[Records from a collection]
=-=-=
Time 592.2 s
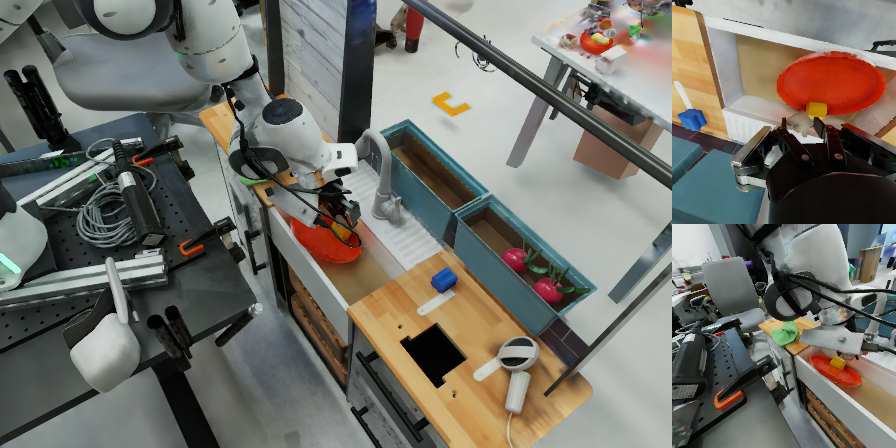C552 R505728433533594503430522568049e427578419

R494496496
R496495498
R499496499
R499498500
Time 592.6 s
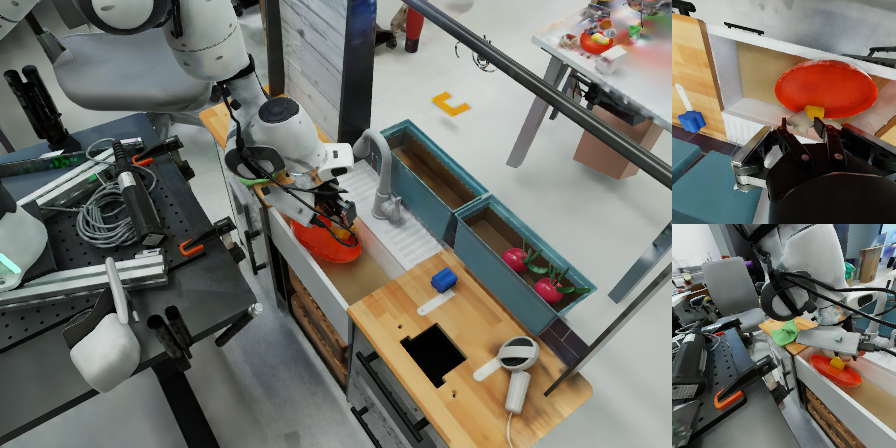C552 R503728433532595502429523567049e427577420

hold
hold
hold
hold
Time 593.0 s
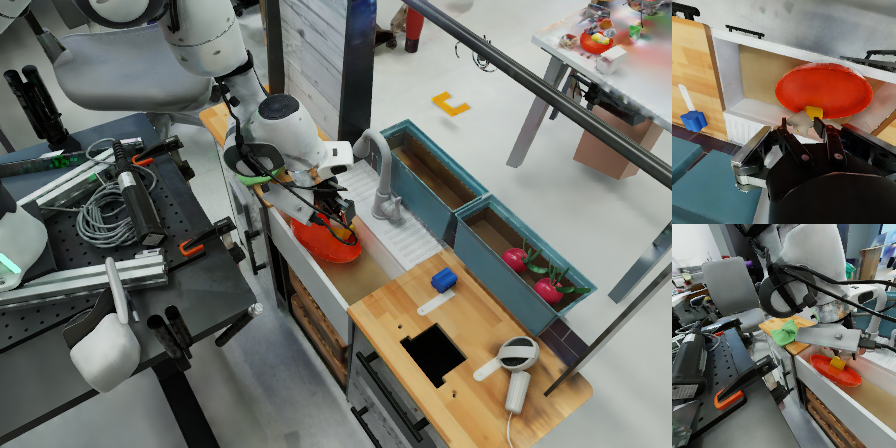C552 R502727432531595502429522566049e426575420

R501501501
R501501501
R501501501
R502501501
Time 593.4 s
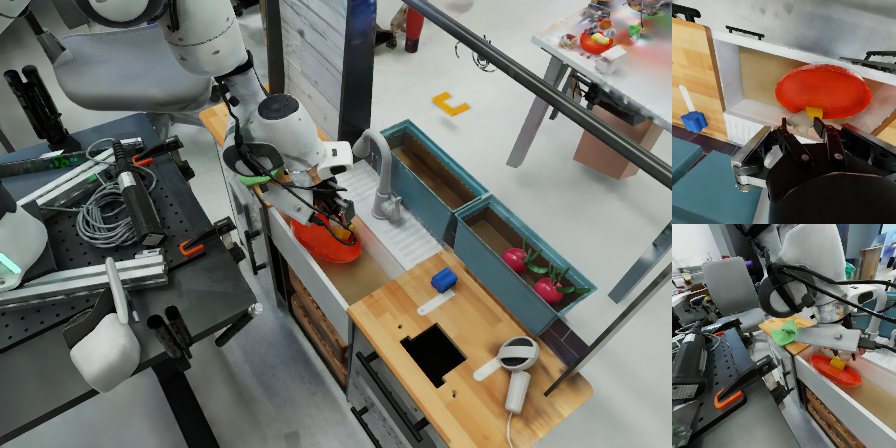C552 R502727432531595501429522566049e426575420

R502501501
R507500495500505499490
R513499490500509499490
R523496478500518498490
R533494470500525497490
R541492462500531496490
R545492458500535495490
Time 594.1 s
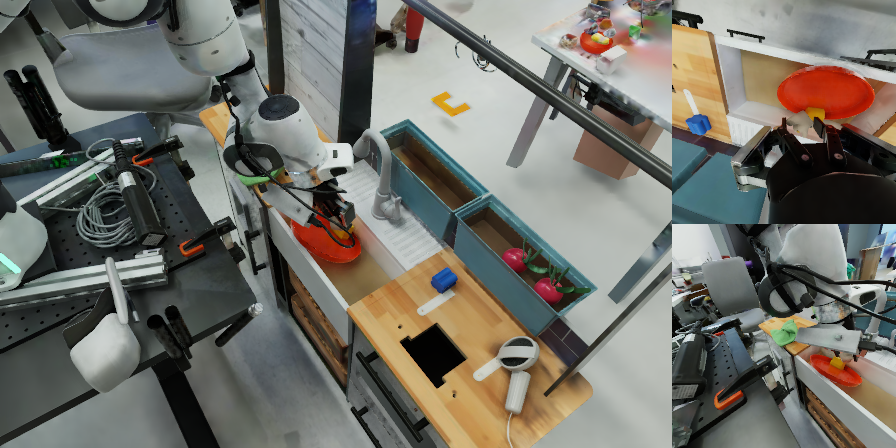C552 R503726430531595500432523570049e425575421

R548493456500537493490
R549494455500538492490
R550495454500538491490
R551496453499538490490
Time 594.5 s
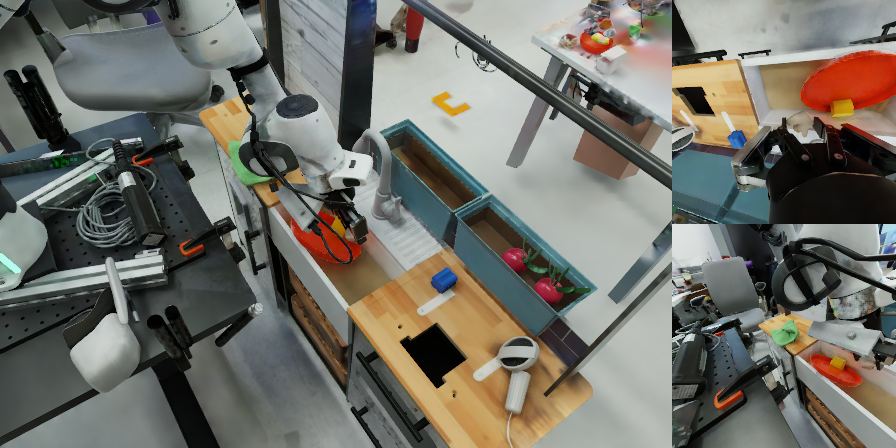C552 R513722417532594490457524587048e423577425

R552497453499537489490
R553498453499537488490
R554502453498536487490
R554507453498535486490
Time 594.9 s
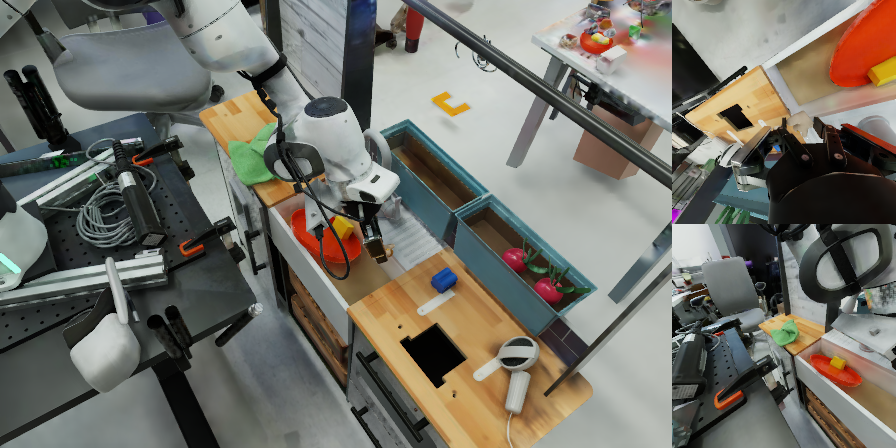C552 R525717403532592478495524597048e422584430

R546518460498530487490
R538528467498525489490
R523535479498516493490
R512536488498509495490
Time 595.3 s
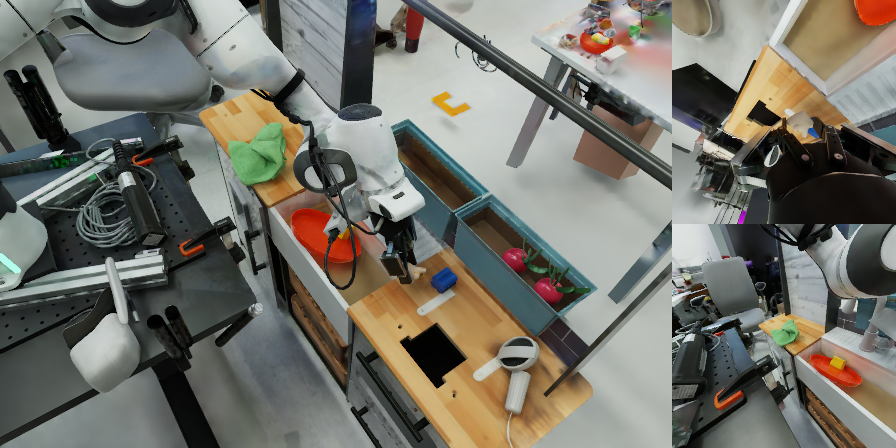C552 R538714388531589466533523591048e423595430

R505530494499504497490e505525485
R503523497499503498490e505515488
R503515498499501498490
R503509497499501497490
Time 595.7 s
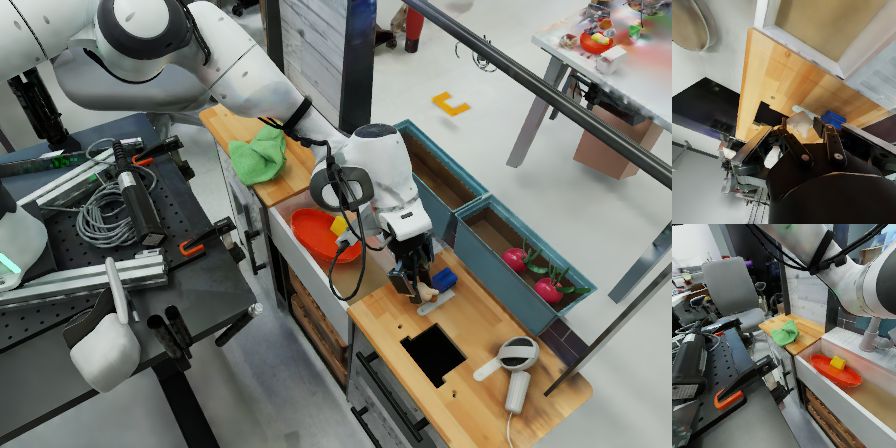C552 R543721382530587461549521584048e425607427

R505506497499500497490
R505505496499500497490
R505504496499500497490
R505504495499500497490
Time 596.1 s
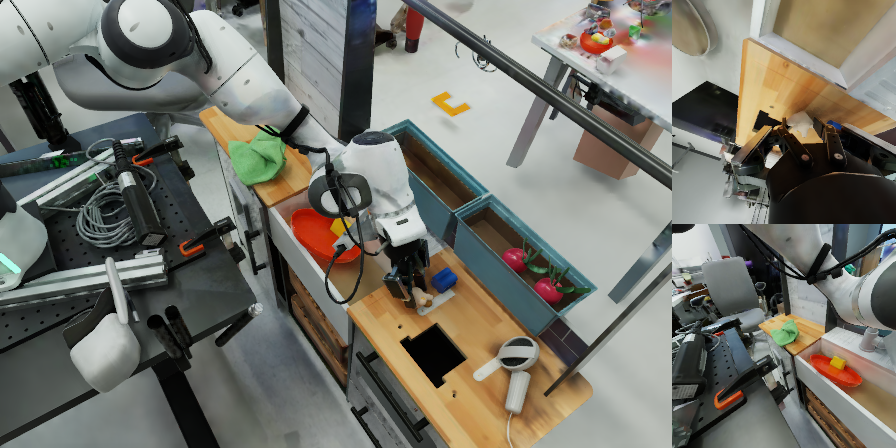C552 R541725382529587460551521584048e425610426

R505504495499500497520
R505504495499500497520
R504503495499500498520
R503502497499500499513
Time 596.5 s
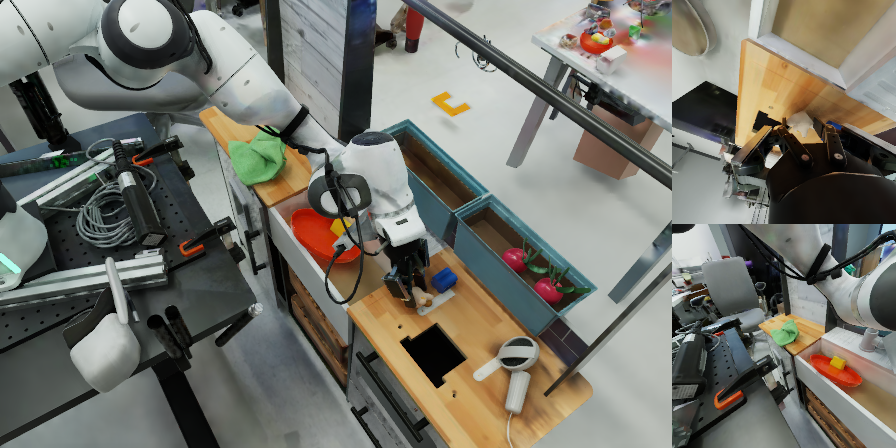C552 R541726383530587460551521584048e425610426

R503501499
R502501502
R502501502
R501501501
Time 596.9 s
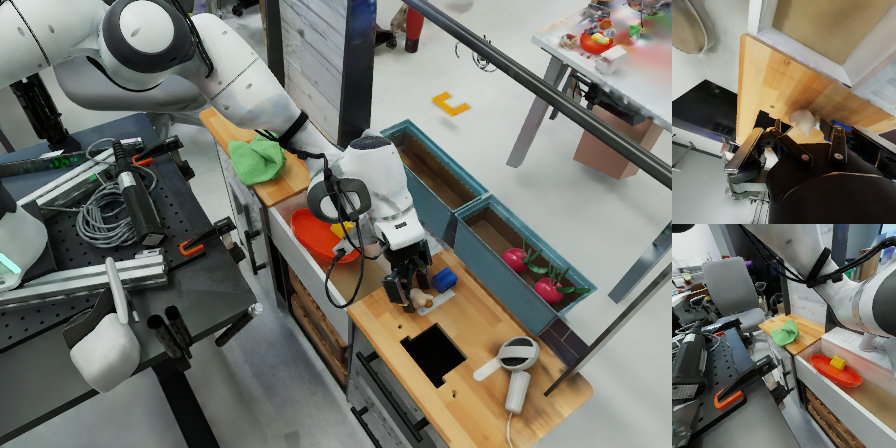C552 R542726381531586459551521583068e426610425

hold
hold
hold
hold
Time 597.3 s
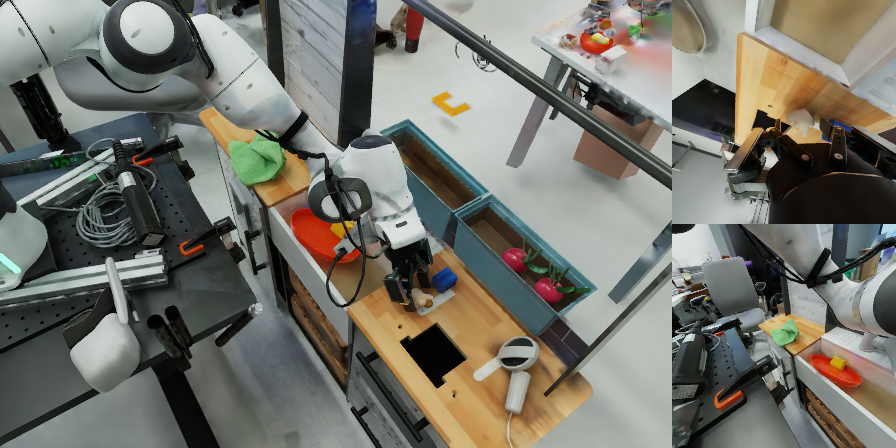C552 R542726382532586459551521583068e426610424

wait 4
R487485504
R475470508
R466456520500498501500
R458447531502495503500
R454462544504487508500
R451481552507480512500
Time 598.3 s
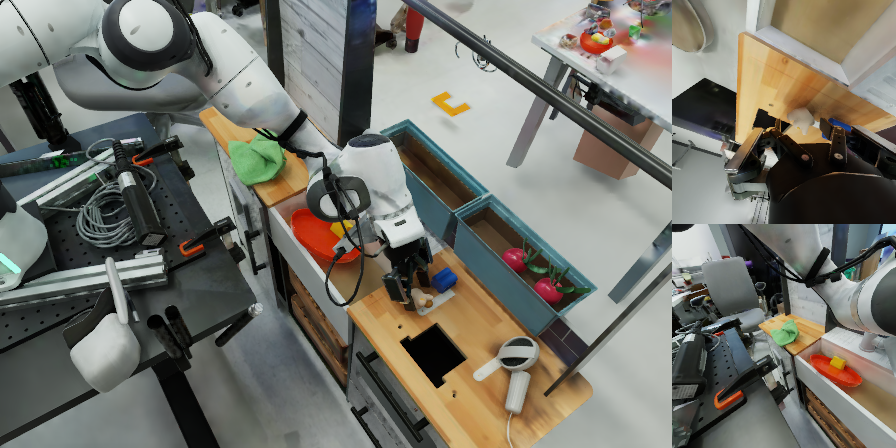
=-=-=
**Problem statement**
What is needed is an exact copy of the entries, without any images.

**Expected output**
Time 592.2 s
C552 R505728433533594503430522568049e427578419

R494496496
R496495498
R499496499
R499498500
Time 592.6 s
C552 R503728433532595502429523567049e427577420

hold
hold
hold
hold
Time 593.0 s
C552 R502727432531595502429522566049e426575420

R501501501
R501501501
R501501501
R502501501
Time 593.4 s
C552 R502727432531595501429522566049e426575420

R502501501
R507500495500505499490
R513499490500509499490
R523496478500518498490
R533494470500525497490
R541492462500531496490
R545492458500535495490
Time 594.1 s
C552 R503726430531595500432523570049e425575421

R548493456500537493490
R549494455500538492490
R550495454500538491490
R551496453499538490490
Time 594.5 s
C552 R513722417532594490457524587048e423577425

R552497453499537489490
R553498453499537488490
R554502453498536487490
R554507453498535486490
Time 594.9 s
C552 R525717403532592478495524597048e422584430

R546518460498530487490
R538528467498525489490
R523535479498516493490
R512536488498509495490
Time 595.3 s
C552 R538714388531589466533523591048e423595430

R505530494499504497490e505525485
R503523497499503498490e505515488
R503515498499501498490
R503509497499501497490
Time 595.7 s
C552 R543721382530587461549521584048e425607427

R505506497499500497490
R505505496499500497490
R505504496499500497490
R505504495499500497490
Time 596.1 s
C552 R541725382529587460551521584048e425610426

R505504495499500497520
R505504495499500497520
R504503495499500498520
R503502497499500499513
Time 596.5 s
C552 R541726383530587460551521584048e425610426

R503501499
R502501502
R502501502
R501501501
Time 596.9 s
C552 R542726381531586459551521583068e426610425

hold
hold
hold
hold
Time 597.3 s
C552 R542726382532586459551521583068e426610424

wait 4
R487485504
R475470508
R466456520500498501500
R458447531502495503500
R454462544504487508500
R451481552507480512500
Time 598.3 s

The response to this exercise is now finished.